O isco até pode ser bem lançado, mas a retenção continua a ser o grande desafio. Como mantemos a permanente motivação? Como combatemos as constantes investidas de furto por parte de concorrentes de todo o mundo? Como mantemos tudo apetecível, desafiante e equilibrado? Escondemos o nosso talento ou tornamo-nos irresistíveis? Como asseguramos que a comunicação, a partilha, o trabalho e a gestão de equipas multiculturais, que trabalham em fusos horários diferentes e que nunca se conheceram presencialmente funcionam de forma perfeita?
Admitimos que a batalha pelo talento é demasiado avassaladora, e preocupamo-nos exclusivamente em arranjar uma equipa com as hard-skills necessárias? Ou não queremos comprometer a qualidade de serviço e vamos atrás dos melhores/mais ajustados à nossa realidade?
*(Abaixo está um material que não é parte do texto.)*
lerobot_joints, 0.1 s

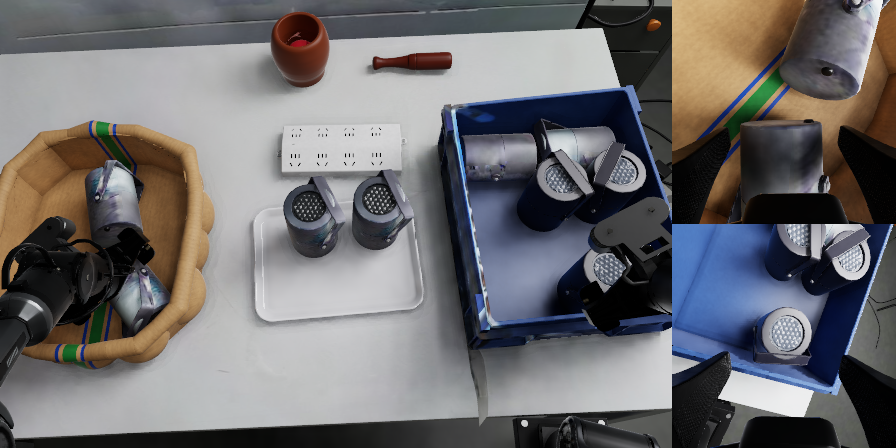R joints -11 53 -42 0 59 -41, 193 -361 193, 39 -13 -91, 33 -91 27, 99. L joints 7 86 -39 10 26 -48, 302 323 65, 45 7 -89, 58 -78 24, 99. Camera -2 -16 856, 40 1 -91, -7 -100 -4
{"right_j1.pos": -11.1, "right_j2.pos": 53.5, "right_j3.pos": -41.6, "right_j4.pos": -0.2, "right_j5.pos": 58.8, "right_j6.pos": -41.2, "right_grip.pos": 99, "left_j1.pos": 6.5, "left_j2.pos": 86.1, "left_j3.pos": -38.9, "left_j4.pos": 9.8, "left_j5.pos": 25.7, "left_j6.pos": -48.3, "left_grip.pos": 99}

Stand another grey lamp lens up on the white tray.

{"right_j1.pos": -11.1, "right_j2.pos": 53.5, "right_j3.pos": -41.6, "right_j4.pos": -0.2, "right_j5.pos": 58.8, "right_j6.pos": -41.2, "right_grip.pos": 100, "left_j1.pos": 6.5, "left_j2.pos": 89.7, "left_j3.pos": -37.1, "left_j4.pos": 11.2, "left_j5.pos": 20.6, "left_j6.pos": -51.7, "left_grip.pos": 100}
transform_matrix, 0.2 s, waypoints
Atualmente a concorrência já não chega só dos concorrentes diretos, dos Unicórnios da vida, ou dos pares do mercado. Vem também da pequena startup “da esquina”, que nasce já no domínio de um negócio forjado nesta nova Era e que facilmente enche o olho aos melhores dos melhores.
Existe um trunfo? Não! Existe respeito por toda a concorrência. Porque quando subestimamos os nossos adversários, e achamos que estamos num patamar superior – mais confortável e inatingível – o resultado pode revelar-se surpreendente… no mau sentido.